= Tappa =

Form of Indian semi-classical vocal music

Tappa is a form of Indian semi-classical vocal music. Its specialty is a rolling pace based on fast, subtle and knotty construction. Its tunes are melodious and sweet, and depict the emotional outbursts of a lover. Tappe (plural) were sung mostly by songstresses, known as baigees, in royal courts.

==History==
Tappa originated from the folk songs of the camel riders in Punjab. The tappa style of music was refined and introduced to the imperial court of the Mughal Emperor Muhammad Shah, and later by Mian Ghulam Nabi Shori or Shori Mian, a court singer of Asaf-Ud-Dowlah, Nawab of Awadh.

In Bengal, Ramnidhi Gupta, Shibangshu De & Kalidas Chattopadhyay composed Bengali tappa and they are called Nidhu Babu's Tappa. Tappa gayaki took new shape and over decades became puratani, a semi-classical form of Bengali songs.

Tappa, as a significant genre in Bengali musical styles, reached levels of excellence in lyrics and rendition (gayaki), arguably unmatched in other parts of India. Hugely popular in the latter half of the 19th century and the beginning of the 20th, tappa was the genre of choice of the wealthy elite as well as the classes with more modest means. An evolved format of the tappa was the baithaki style, which evolved under the direct patronage of the landed elites of the zamindari classes of the late 19th and early 20th centuries, in their baithak-khanas (literally, baithak - assembly, khana - halls or salons) and jalsaghar (literally, halls for entertainment, mujra or nautch halls)

Composers of repute included Bidyasundar, Roopchaand Pakkhi, Dadathakur, and Hiralal Sarkhel. Unfortunately, tappa being mainly a vocal tradition, a lot of priceless material from the body of art has been lost in the passage of time. Many celebrated artists died before recordings of music became common. What is left today is mainly handed down from the generations by oral traditions as well as some written matter, occasionally turned up in the course of research.
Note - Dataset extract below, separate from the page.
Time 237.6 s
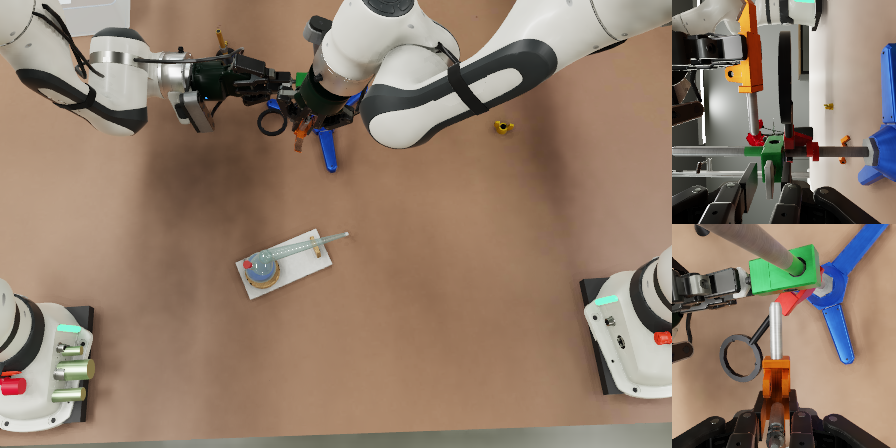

Ramkumar Chattopadhyay was one of the most significant vocal proponent in recent times, of the tappa style music in Bengal, renowned for his semi-humorous and majorly artistic renditions and his comical incorporation of English into the Bengali lyrics, either his own translations or his anecdotal translations based on prior sources, ostensibly for the 'comprehension' of the British 'sahibs' in the British Raj era, but containing many subversive and sarcastic tones in the English transliterations, clearly against the Imperial regime, but subtly put, so as not to arouse the suspicion of the strict and (usually) sensitive colonial government and invite charges of sedition. (e.g. Let me go, ohe dwari, tumi kader kuler bou (humorously translated by him as "Madam, whose family you belong to...").

==Performers==
Among the prominent living performers of this style are Pt. Laxmanrao and his daughter Vidushi Meeta Pandit, Pandita Malini Rajurkar and Shashwati Mandal of the Gwalior Gharana, Shanno Khurana of the Rampur-Sahaswan gharana, Smt. Shubhada Paradkar, a disciple of Gajananrao Joshi and Pt. Ajoy Chakrabarty of the Patiala gharana.

Among instrumentalists, sarod player Shekhar Borkar from Pune was the first ever to perform a tappa on an instrument, implementing the Tarankaar Baaz, a style of playing he invented.